Trying to scrap my lifting Evernote page
This is my first coding project in a while. The main goal of this project to scrap the data from my Evernote and turn it into stats.
. As you can see on this image its mainly with a emojis to track my progress. As the note has a regularly structure it should not be too complex. So first we want to get a file to where we can use python to extract the information.
As the other image shows you there are many options to export a note from Evernote. The option went with was the single HTML page. Evernote has their own custom XML format called enex. This file format allows users to import notes back into Evernote. But trying to decipher this new markup language I thought will lead to extra work on my hands. Especially if I’m going to use tools to are not custom designed for it.
As this is a html file I’m dealing with I will using the standard web scraping tools mainly beautifulsoup. So decided to preview the html file. The results don’t look to bad. But a quick look at my text editor shows its not that simple.
As you can see the useful information of the note (Date and lifts) are clumped around one line. So scraping this will be not a lot more harder. This first thing I did was import beautifulSoup as this the library I will be using to extract the information from this file. Now to pass the file to the file to the BeautifulSoup parser function we will need to open with with python. Using this simple line file = open("Starting strength log.html", encoding="utf8").
Now we can pass this file to the parser like this soup = BeautifulSoup(file, "html.parser"). Now the beautifulsoup has the file parsed. We can now navigate and explore how we would scrape this file. print(soup.prettify()) will give us a good start as this prints the html as formatted Unicode sting with each tag on separate line making it easier to read.

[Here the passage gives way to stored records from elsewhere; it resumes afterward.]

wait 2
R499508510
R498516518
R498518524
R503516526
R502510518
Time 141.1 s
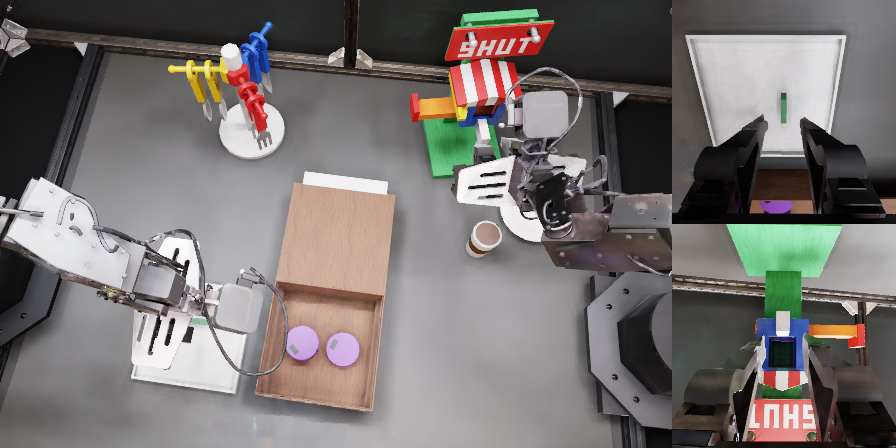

From looking at the prettify results we can see that the useful bits of the note are within the body tag. And the content itself are within div tags down the hierarchy. Now we can use beautifulsoup to navigate this tree. I used the find() function to search within the body. soup.find("body")
Nice now the prompt prints information that its on the note. But the content is still a few levels down. As we will be using this section of the html tree can save the soup find as a variable. bodyhtml = soup.find("body"). Now we can use this variable navigate the different levels of the body tag.
As we can see the content we want are in other tags, mainly under the span tag. So we just simply just want state the tags we want to get under the parse tree. bodyhtml.div.span should do the trick.
Now we have zoomed in even more into the parse tree. We find that the other pieces of content are located on more lower levels. So, we need to explore the rest of the content on this level. Mainly this div level most of all the useful content a under a div tag of the same level. Scrolling down the prompt we can see the specific type of information we want.
Simply the date and the weights used on the lift. As the div tags are on the same level we want to navigate the parse tree sideways. We will attach the .next_sibling to the bodyhtml from earlier. So the command for the navigation would like this bodyhtml.div.span.div.next_sibling.
The prompt shows another div tag on the same level. But we want information further within note. Which are the dates and lifts. As they are on same level on the parse tree we could keep on attaching the .next_sibling commard but that is not practical due to the amount of siblings there are on the parse tree.
We can use the .next_siblings so we can iterate over the div tags in the parse tree. So we would make a loop to print the sibling. So it would look something like this
for sibling in bodyhtml.div.span.div.next_siblings:
print(sibling)
It has successfully printed the other sibling in the parse tree. So now we found out a successful way to see the lifts and the numbers in the note. But its too clear as we need to get rid of the non-useful html code like “</br>” and the first section note before the lifts. And later use that turn data into a array and a file so it can be read for data analyse.
To be honest this where I’m stuck right now, so the next article should be describing how to solve this issue. Right now im able to turn into a list:
But unwanted items needs to be removed and elements must be turned into strings or numbers.